折叠功能go,run通过更新值来构建每个步骤的功能i,m并将k其传递给下一步.最后,我们呼吁与初始参数此功能i = n,m = empty并初步交换预算k.

find可以通过维护反向映射来优化递归搜索,但这已经比您发布的java代码执行得快得多.

编辑:以上解决方案仍然支付树访问的对数成本.这是使用可变STUArray和一元折叠的替代解决方案foldM_,实际上比上面执行速度更快:

import Control.Monad.ST (ST)
import Control.Monad (foldM_)
import Data.Array.Unboxed (UArray, elems, listArray, array)
import Data.Array.ST (STUArray, readArray, writeArray, runSTUArray, thaw)

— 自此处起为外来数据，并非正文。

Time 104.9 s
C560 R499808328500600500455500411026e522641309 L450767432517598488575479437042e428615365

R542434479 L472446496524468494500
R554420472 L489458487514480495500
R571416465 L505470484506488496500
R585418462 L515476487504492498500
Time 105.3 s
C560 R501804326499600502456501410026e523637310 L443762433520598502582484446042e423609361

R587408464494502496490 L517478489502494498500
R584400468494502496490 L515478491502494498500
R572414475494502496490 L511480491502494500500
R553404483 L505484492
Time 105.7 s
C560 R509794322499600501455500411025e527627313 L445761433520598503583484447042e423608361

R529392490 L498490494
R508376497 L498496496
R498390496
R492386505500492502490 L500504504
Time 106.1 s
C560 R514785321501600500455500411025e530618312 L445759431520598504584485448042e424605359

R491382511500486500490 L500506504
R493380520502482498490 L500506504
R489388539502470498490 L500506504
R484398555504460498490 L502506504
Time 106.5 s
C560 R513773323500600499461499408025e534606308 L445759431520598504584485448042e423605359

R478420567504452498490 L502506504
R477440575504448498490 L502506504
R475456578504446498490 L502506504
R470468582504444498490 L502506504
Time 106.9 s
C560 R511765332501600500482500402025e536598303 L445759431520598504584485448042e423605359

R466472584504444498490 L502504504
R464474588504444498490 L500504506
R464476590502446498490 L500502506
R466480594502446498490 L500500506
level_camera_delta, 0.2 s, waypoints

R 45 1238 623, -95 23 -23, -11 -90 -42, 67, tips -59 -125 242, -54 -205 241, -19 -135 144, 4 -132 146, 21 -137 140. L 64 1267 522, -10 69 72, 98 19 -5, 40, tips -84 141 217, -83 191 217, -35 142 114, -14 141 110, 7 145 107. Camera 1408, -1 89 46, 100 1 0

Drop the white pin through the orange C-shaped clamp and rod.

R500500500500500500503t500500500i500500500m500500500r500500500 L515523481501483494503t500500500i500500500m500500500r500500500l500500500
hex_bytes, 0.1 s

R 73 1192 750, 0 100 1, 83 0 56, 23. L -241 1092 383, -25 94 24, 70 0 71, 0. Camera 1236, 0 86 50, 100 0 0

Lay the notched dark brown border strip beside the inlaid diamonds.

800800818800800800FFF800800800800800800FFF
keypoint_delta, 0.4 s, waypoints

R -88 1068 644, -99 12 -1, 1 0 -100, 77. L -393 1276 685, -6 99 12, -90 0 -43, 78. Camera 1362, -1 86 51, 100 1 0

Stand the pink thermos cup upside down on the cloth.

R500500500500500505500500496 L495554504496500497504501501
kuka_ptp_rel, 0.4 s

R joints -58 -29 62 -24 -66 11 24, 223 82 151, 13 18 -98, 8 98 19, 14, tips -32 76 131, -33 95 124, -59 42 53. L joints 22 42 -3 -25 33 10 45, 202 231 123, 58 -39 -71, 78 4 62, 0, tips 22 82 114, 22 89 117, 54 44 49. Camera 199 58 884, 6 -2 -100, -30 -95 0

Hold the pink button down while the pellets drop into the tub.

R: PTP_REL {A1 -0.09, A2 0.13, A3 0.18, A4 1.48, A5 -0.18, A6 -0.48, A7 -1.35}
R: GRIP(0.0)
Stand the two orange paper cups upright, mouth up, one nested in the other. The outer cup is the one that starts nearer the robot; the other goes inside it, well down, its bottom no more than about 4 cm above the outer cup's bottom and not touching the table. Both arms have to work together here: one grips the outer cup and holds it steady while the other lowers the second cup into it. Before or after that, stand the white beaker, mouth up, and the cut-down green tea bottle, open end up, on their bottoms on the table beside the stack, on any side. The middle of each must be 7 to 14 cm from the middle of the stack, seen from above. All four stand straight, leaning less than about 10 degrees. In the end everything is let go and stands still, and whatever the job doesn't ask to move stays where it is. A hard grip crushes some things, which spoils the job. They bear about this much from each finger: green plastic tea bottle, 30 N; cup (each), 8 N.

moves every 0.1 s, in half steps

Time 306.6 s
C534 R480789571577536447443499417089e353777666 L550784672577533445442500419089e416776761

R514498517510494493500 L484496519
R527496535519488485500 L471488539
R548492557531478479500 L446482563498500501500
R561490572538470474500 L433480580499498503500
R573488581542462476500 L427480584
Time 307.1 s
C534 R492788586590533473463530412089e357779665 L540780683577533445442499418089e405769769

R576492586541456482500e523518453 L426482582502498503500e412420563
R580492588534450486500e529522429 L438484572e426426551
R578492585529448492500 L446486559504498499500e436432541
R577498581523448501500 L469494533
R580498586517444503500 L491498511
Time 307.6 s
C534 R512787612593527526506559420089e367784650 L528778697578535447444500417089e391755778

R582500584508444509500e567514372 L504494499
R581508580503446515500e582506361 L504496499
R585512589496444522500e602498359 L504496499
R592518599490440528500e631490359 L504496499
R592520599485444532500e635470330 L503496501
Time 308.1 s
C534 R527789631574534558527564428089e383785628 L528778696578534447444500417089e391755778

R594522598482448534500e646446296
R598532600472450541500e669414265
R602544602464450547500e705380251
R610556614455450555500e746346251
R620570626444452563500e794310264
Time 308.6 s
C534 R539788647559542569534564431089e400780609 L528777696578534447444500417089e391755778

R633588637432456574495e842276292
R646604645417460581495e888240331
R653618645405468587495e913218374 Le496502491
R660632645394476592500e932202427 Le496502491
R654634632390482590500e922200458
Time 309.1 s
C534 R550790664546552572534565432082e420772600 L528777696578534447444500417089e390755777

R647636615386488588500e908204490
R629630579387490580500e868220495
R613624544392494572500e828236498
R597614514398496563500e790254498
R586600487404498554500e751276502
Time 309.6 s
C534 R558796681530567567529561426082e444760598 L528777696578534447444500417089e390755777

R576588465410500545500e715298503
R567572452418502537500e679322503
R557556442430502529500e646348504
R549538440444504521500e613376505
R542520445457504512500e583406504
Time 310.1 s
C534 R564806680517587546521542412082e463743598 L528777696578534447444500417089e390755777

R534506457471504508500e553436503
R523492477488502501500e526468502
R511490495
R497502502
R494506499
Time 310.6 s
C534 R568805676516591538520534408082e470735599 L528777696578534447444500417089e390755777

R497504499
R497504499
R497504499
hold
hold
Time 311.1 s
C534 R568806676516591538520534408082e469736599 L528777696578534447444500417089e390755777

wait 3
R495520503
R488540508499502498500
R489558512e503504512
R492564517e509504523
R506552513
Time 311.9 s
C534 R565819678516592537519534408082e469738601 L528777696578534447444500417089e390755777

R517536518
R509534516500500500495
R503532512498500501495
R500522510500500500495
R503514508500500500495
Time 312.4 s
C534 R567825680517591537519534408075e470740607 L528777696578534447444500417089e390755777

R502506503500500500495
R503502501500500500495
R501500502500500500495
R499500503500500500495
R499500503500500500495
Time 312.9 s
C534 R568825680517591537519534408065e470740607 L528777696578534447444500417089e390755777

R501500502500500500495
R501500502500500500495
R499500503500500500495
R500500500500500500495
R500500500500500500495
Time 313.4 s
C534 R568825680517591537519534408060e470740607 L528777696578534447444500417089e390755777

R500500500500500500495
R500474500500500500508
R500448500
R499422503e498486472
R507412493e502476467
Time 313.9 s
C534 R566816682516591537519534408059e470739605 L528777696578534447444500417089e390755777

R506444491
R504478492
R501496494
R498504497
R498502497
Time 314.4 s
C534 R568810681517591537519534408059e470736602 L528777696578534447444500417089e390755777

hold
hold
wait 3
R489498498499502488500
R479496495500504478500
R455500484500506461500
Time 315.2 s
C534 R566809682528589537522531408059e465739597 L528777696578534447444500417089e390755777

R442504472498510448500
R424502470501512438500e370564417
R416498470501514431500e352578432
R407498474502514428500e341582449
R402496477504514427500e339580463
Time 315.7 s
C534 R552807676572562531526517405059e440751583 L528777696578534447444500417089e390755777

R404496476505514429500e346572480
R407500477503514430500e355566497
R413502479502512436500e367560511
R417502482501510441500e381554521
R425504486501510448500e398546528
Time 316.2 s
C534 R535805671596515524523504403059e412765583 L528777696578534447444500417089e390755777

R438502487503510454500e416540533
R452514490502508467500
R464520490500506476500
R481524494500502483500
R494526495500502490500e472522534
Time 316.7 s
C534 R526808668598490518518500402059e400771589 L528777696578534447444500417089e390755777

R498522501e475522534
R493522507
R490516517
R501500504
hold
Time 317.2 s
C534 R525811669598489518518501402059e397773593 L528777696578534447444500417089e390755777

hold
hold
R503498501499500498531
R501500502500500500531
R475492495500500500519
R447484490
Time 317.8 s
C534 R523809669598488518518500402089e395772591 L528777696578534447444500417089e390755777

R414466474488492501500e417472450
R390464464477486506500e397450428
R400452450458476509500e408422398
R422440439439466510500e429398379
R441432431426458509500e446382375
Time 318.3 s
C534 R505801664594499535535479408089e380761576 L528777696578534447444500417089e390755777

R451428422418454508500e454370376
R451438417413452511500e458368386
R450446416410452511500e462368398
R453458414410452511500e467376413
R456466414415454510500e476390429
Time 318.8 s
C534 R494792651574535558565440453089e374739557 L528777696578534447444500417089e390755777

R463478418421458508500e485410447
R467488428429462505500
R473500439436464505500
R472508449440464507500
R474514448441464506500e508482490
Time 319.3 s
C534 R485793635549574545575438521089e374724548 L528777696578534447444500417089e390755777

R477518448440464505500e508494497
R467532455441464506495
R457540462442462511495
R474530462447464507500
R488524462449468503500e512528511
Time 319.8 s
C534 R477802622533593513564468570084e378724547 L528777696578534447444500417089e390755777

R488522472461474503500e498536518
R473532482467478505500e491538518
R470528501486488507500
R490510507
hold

-- first 3 args are the scope, which will be curried
swap :: STUArray s Int Int -> STUArray s Int Int -> Int
     -> Int -> Int -> ST s Int
swap   _   _ _ 0 _ = return 0  -- out of budget to make a swap
swap arr rev n k i = do
    xi <- readArray arr i
    if xi + i == n + 1
    then return k -- no swap necessary
    else do -- make a swap, and reduce budget
        j <- readArray rev (n + 1 - i)
        writeArray rev xi j
        writeArray arr j  xi
        writeArray arr i (n + 1 - i)
        return $ pred k

solve :: Int -> Int -> [Int] -> [Int]
solve n k xs = elems $ runSTUArray $ do
    arr <- thaw (listArray (1, n) xs :: UArray Int Int)
    rev <- thaw (array (1, n) (zip xs [1..]) :: UArray Int Int)
    foldM_ (swap arr rev n) k [1..n]
    return arr